9. En statuant ainsi, alors qu'au moment de la désignation de M. [M], en qualité de représentant syndical, la condition d'effectif permettant cette désignation n'était plus remplie et que l'employeur, en l'absence de nouvelle désignation, n'était pas recevable à contester les désignations faites antérieurement par d'autres organisations syndicales d'un représentant syndical au comité d'entreprise, le tribunal a violé les textes susvisés.

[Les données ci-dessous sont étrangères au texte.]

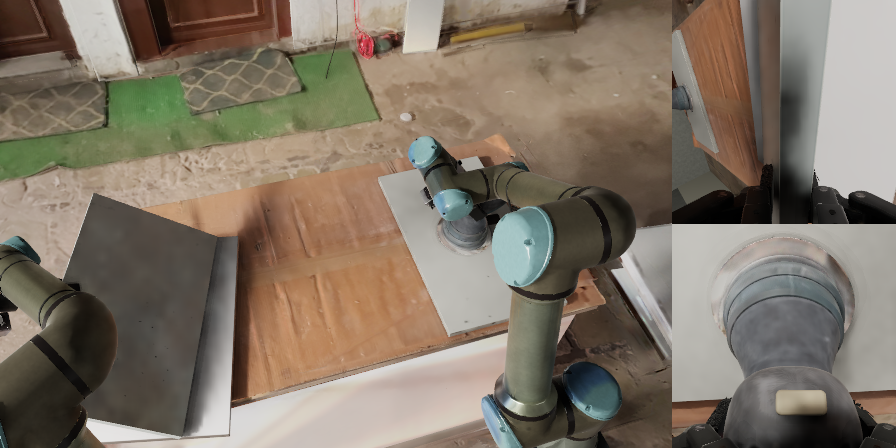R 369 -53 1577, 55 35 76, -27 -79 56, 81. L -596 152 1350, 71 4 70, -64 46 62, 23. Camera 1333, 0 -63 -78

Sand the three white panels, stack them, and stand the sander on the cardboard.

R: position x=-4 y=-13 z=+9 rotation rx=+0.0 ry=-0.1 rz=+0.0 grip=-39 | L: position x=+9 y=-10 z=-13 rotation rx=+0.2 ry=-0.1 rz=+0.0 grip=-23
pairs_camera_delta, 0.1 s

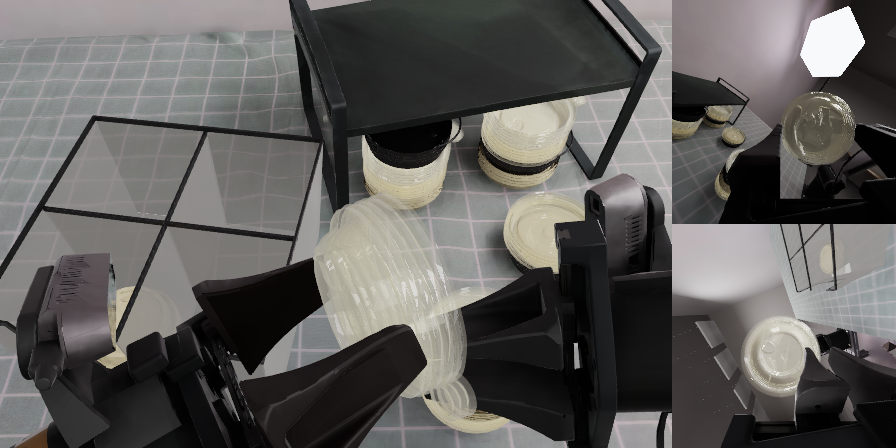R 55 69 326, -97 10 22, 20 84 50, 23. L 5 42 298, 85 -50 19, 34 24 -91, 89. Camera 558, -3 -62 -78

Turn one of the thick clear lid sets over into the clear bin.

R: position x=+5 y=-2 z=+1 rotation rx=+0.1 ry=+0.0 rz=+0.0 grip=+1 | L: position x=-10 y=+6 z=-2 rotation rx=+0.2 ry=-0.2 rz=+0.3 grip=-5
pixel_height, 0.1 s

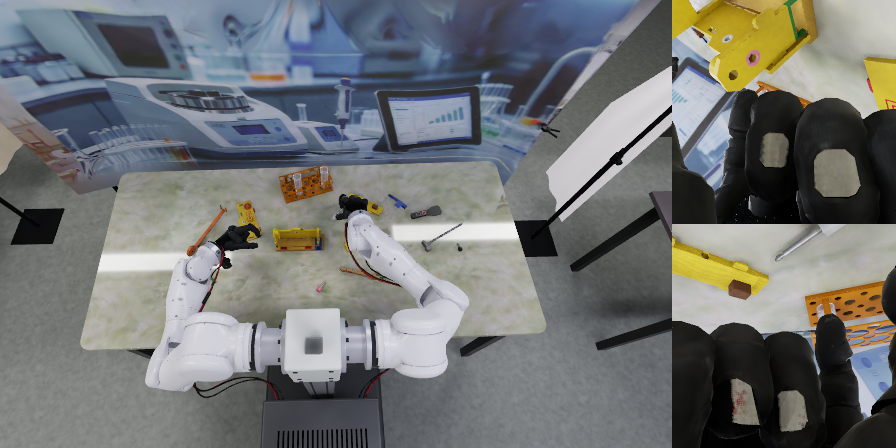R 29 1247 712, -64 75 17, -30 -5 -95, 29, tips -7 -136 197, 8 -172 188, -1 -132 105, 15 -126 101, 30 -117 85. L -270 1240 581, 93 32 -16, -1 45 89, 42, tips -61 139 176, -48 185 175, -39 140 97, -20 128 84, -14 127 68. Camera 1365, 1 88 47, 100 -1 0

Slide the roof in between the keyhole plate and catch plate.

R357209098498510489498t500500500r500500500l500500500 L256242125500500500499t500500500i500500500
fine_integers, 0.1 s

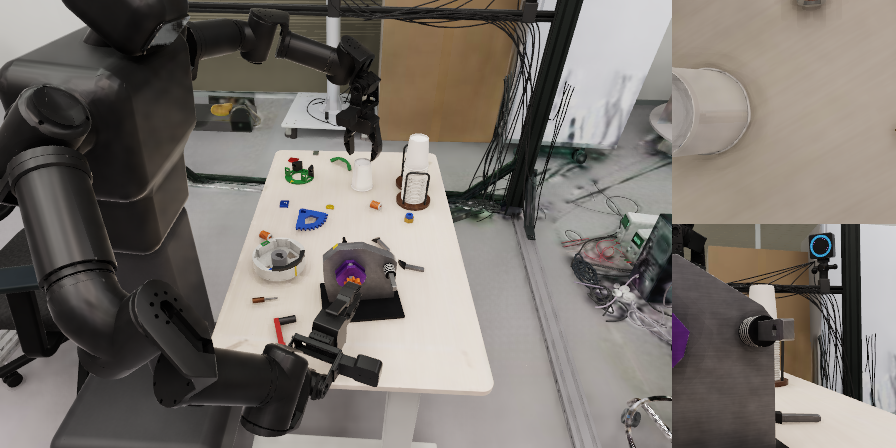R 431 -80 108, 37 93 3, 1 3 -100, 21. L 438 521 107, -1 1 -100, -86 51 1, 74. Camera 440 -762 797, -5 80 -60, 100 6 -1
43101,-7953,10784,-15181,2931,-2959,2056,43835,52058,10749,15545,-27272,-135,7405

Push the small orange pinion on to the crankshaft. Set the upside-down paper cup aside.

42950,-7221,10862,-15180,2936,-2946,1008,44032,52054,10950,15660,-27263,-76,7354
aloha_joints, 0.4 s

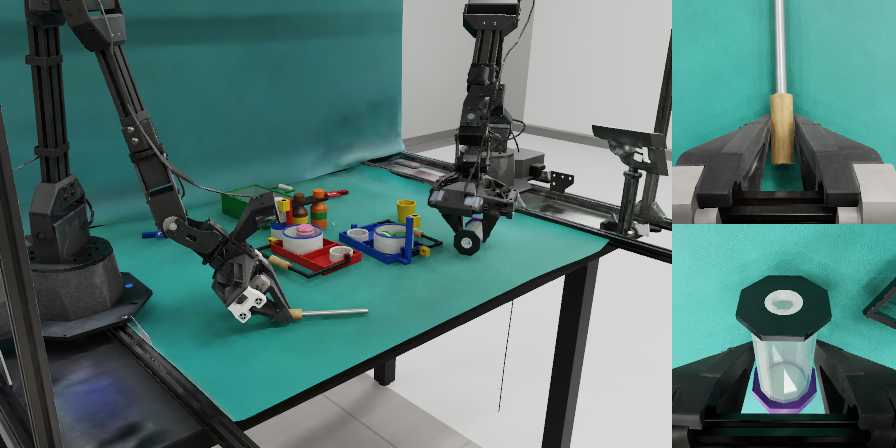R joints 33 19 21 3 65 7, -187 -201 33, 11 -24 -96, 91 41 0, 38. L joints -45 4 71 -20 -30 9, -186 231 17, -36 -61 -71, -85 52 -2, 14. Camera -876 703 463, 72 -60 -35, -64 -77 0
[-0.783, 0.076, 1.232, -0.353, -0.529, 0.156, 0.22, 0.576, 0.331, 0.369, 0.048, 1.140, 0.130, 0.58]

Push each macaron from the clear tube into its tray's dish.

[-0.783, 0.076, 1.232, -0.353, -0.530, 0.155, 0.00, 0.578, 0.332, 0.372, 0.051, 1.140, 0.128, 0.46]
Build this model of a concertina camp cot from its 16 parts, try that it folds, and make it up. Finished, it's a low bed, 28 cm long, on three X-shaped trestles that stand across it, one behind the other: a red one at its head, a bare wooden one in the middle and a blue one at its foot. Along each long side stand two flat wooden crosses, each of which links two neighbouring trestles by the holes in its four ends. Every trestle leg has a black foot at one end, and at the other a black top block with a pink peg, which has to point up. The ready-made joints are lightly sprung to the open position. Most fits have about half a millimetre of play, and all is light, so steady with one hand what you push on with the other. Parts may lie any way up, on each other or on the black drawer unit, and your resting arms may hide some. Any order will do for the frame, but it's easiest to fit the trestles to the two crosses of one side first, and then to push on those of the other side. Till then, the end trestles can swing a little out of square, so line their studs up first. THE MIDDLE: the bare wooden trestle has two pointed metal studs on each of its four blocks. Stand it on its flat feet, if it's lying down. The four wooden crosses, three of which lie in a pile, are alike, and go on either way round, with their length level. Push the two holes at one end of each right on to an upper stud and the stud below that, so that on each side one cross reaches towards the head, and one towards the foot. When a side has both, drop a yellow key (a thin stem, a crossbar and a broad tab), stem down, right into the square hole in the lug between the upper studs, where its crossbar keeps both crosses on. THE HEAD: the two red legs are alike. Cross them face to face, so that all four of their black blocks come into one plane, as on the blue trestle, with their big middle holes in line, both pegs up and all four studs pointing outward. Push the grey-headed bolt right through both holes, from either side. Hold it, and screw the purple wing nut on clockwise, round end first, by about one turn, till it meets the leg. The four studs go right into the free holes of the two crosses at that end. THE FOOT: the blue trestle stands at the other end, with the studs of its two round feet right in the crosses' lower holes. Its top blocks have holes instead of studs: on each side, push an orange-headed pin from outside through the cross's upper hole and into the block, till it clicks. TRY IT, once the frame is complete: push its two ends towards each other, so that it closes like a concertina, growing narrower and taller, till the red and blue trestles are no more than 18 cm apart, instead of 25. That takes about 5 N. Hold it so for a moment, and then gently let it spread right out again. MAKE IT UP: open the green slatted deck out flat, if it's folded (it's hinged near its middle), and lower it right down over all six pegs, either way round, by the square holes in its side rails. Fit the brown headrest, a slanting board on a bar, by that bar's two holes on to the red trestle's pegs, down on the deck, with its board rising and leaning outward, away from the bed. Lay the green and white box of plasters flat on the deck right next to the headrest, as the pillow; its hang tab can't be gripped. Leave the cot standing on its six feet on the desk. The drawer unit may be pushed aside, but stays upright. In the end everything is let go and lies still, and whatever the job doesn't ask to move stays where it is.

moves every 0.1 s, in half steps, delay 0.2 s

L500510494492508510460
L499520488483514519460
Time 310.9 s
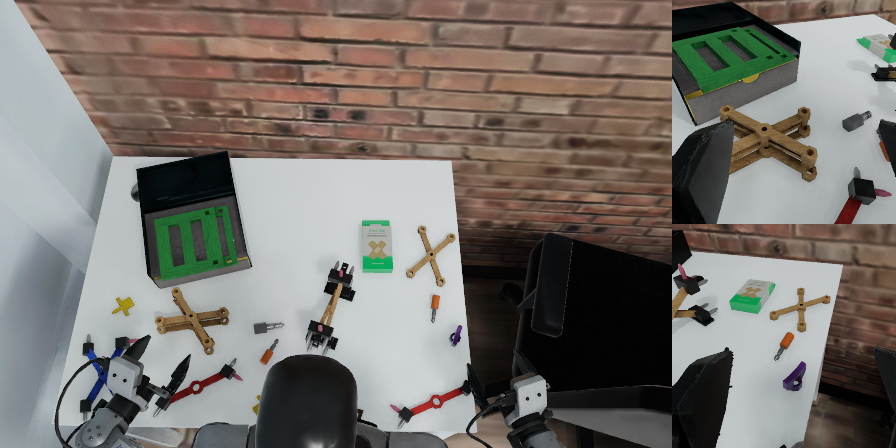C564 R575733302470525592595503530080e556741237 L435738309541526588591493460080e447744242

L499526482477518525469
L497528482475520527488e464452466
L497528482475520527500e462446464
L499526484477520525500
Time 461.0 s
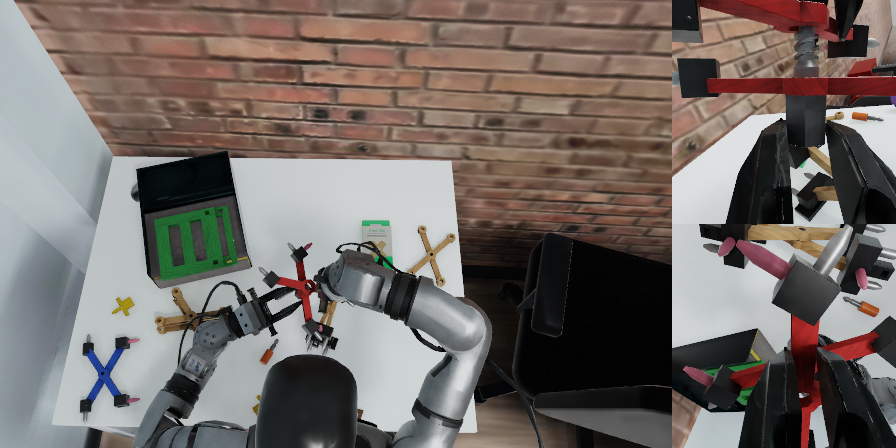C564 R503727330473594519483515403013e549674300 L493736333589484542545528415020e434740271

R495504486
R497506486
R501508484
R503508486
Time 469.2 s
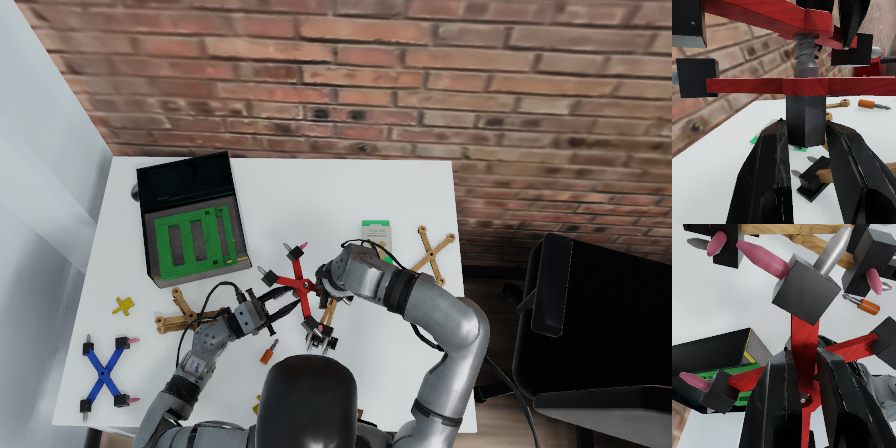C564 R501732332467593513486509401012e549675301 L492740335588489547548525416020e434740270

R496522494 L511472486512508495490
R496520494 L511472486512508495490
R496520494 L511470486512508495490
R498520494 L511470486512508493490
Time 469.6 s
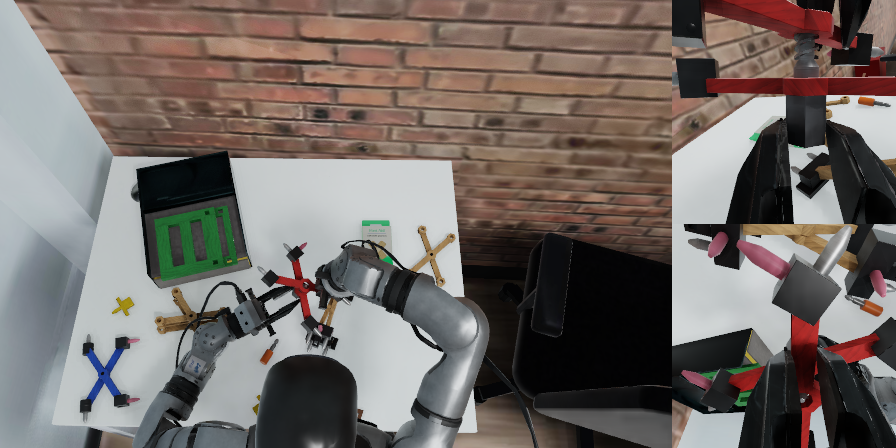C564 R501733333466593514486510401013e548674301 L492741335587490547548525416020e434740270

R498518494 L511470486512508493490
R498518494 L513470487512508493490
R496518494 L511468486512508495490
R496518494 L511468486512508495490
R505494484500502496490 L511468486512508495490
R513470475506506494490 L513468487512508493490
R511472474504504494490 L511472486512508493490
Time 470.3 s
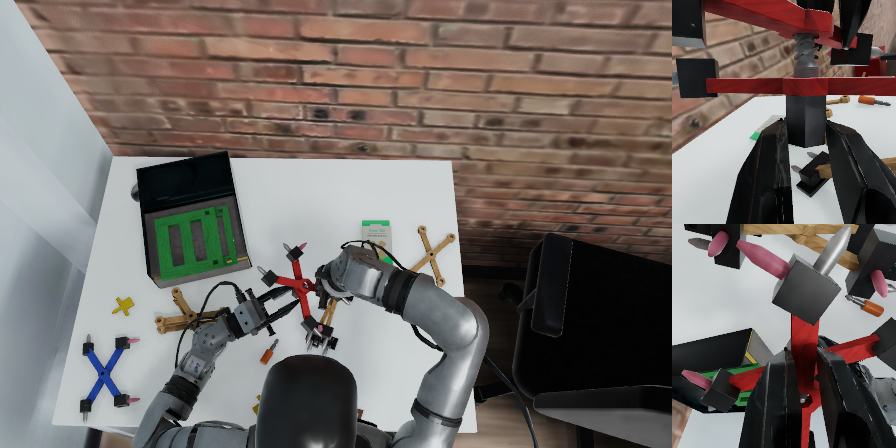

PAR CES MOTIFS, et sans qu'il y ait lieu de statuer sur l'autre grief, la Cour :
CASSE ET ANNULE, en toutes ses dispositions, le jugement rendu le 13 avril 2023, entre les parties, par le tribunal civil de première instance de Papeete ;
Remet l'affaire et les parties dans l'état où elles se trouvaient avant ce jugement et les renvoie devant le tribunal civil de première instance de Papeete autrement composé ;
En application de l'article 700 du code de procédure civile, rejette la demande formée par la société Banque de Polynésie ;
Dit que sur les diligences du procureur général près la Cour de cassation, le présent arrêt sera transmis pour être transcrit en marge ou à la suite du jugement cassé ;
Ainsi fait et jugé par la Cour de cassation, chambre sociale, et prononcé par le président en son audience publique du vingt-trois octobre deux mille vingt-quatre.